Country Session 10: Bangladesh

Chaired by Mushfiq Mobarak (Yale; IGC), the Bangladesh session started with Mark Rosenzweig (Yale) presenting his work on the hidden costs of arsenic contamination in rural areas of Bangladesh. He finds that young men with higher arsenic contamination have lower schooling attainment and are less likely to have skilled occupations. Reducing arsenic contamination to USA’s average would enable Bangladesh to increase its productivity by as much as 9%. Elimination of arsenic contamination could also lead to a rise in per household benefits of $94 per year, which over 20 years would amount to $1000-$1400 (for discount rates up to 8%). This can provide a benchmark of investment that could be made on elimination of arsenic contamination in the country, and which could still be beneficial merely on economic grounds.

Kala Krishna (Penn State University) presented her on-going work on the possible impact of potential policy changes regarding the garment export sector of Bangladesh. She and her colleagues estimate that had the preferences for Bangladesh garment exporters been completely removed, it would not only risk the garments sector of Bangladesh, but would also lead to welfare loss of 481 million USD for the EU, and 69 million USD for the USA. Trade facilitation could thus aid not only a developing country, but would also ensure welfare gain for the country providing the facilitation.

Lack of supervisory skills is generally perceived as a bottleneck in increasing productivity in the large garments sector of Bangladesh.
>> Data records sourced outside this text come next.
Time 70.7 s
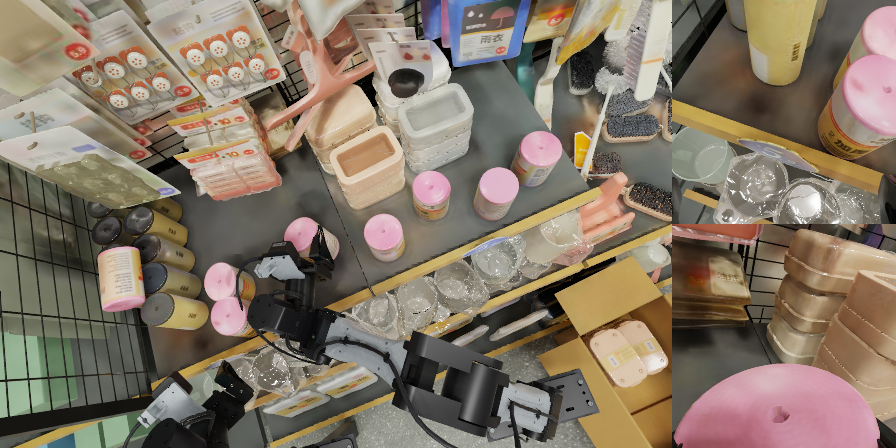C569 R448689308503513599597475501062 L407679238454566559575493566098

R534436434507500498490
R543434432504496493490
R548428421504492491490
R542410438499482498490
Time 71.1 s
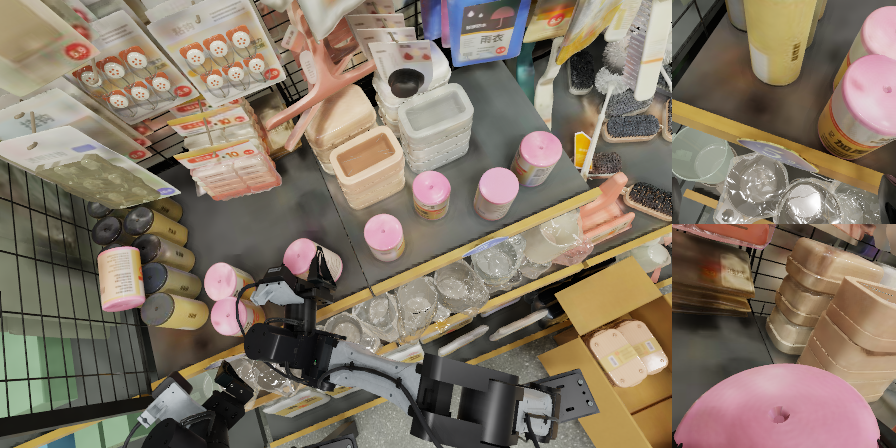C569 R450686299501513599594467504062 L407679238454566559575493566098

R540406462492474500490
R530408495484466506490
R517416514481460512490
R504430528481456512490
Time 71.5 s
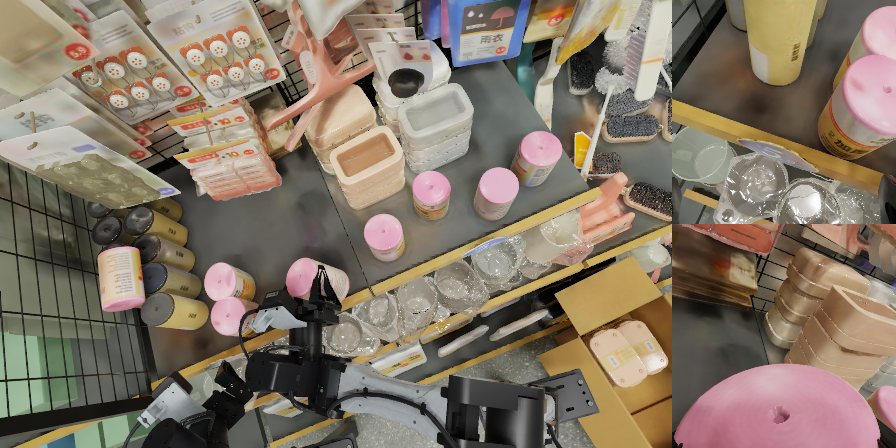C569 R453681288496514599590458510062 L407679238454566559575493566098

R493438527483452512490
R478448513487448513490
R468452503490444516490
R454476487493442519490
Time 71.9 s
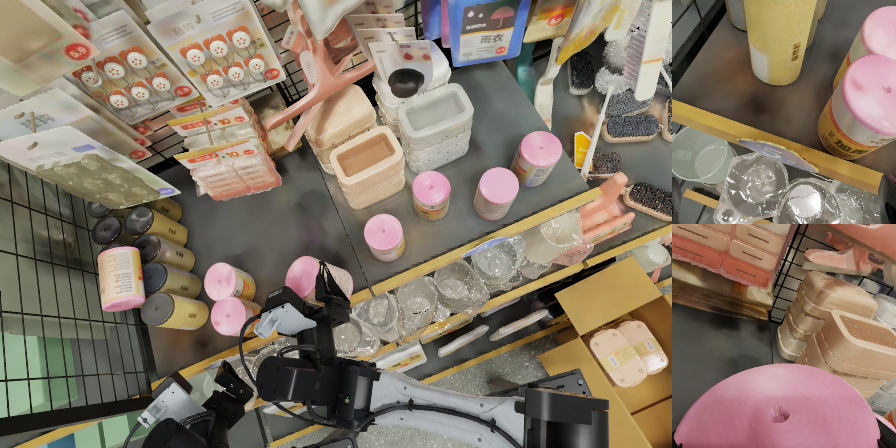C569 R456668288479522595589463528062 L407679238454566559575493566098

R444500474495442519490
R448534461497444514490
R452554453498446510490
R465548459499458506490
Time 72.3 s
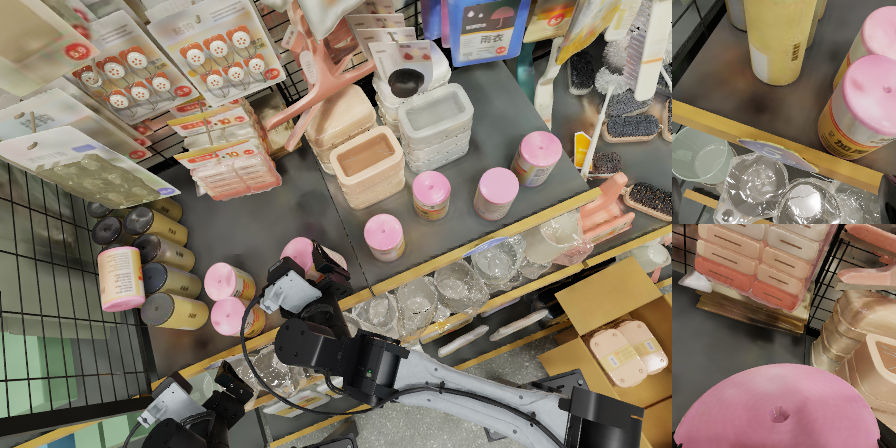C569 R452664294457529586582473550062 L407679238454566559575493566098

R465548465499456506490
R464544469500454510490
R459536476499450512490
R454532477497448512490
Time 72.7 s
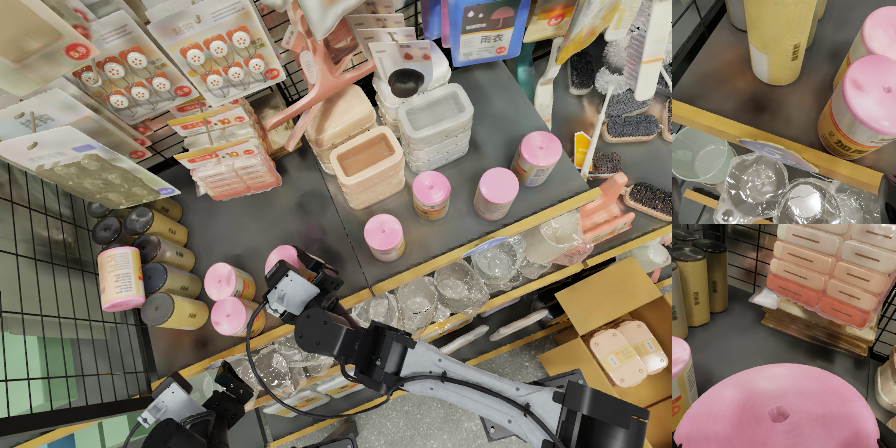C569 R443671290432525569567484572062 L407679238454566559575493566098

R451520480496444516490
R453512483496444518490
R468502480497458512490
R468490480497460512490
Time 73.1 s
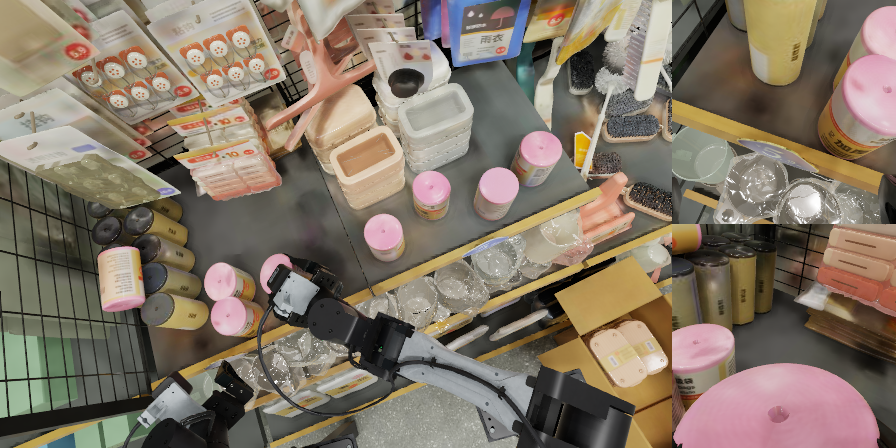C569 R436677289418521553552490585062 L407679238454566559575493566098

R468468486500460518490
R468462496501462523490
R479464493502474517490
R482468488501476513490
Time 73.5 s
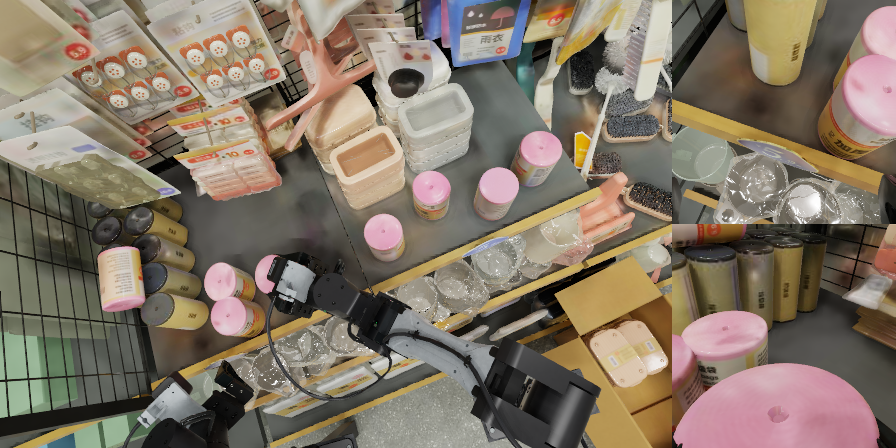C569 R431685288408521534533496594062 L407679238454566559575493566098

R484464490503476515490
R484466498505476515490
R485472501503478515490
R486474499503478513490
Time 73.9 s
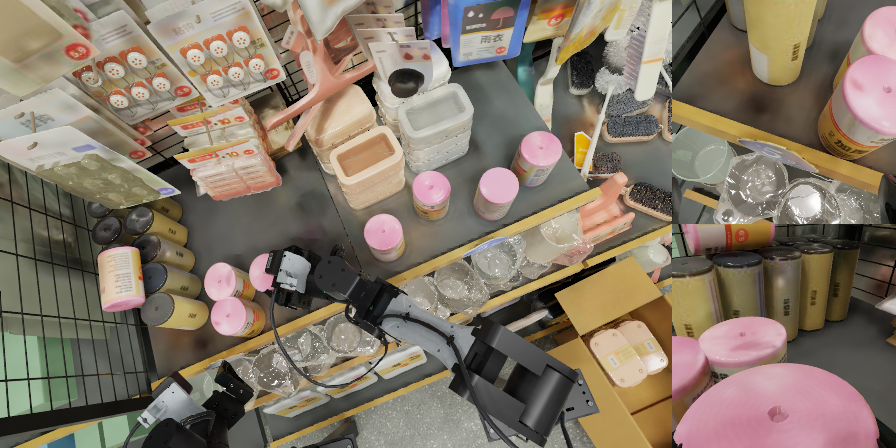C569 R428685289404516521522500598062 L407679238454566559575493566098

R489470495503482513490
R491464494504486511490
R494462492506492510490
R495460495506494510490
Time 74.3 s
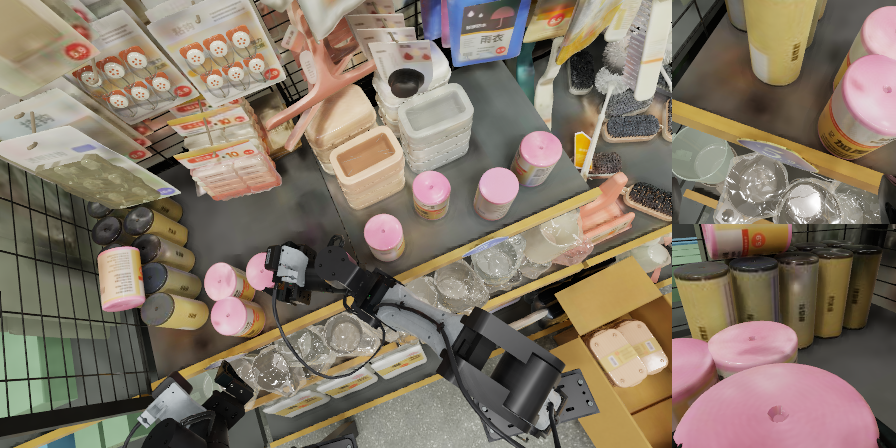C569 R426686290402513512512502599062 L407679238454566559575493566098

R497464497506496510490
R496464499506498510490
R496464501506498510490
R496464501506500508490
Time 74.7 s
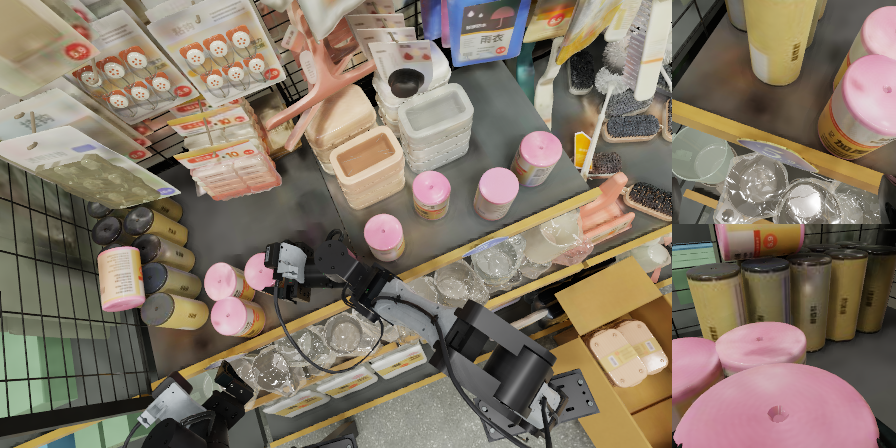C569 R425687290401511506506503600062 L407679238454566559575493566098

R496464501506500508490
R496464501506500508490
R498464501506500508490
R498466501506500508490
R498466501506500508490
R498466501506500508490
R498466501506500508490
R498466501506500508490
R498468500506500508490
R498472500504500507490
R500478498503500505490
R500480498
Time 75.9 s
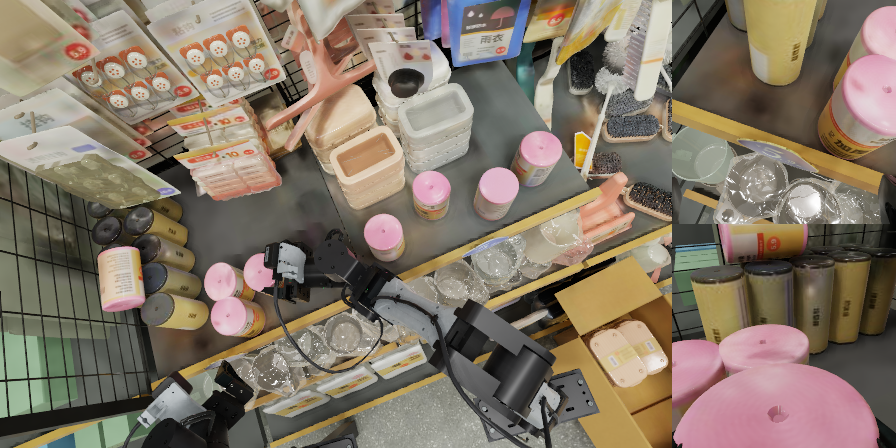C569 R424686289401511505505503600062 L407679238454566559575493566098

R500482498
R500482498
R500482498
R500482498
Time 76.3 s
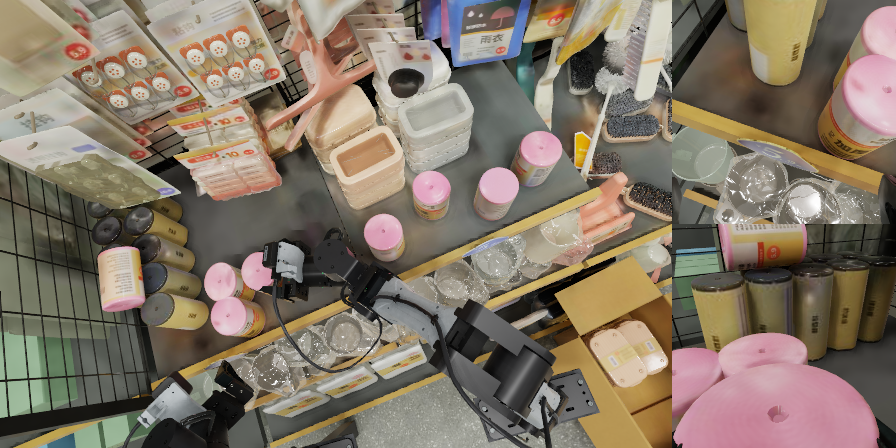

In an attempt to precisely comprehend the gains from possible training programmes, Christopher Woodruff, along with Rocco MacChiavello and Andreas Menzel (University of Warwick), evaluate the impact of a supervisory training programme provided to female garment workers in Bangladesh. From this on-going study, they find that a few weeks of training provided can let the trainee operator outperform even the existing experienced supervisors. Also, at a more disaggregated level, female trainees tend to outperform male trainees, as well as the existing supervisors. The challenge, however, as identified by the discussant of the paper Md. Ghulam Hussain (Secretary, Ministry of Commerce, Bangladesh) remains in implementing such training programmes on a larger scale.

Nasiruddin Ahmed (Chairman, National Board of Revenue, Bangladesh), Shamsul Alam (Member, Planning Commission, Bangladesh) and Riti Ibrahim (Secretary, Statistics Division, Ministry of Planning, Bangladesh) also provided their comments as discussants in the session.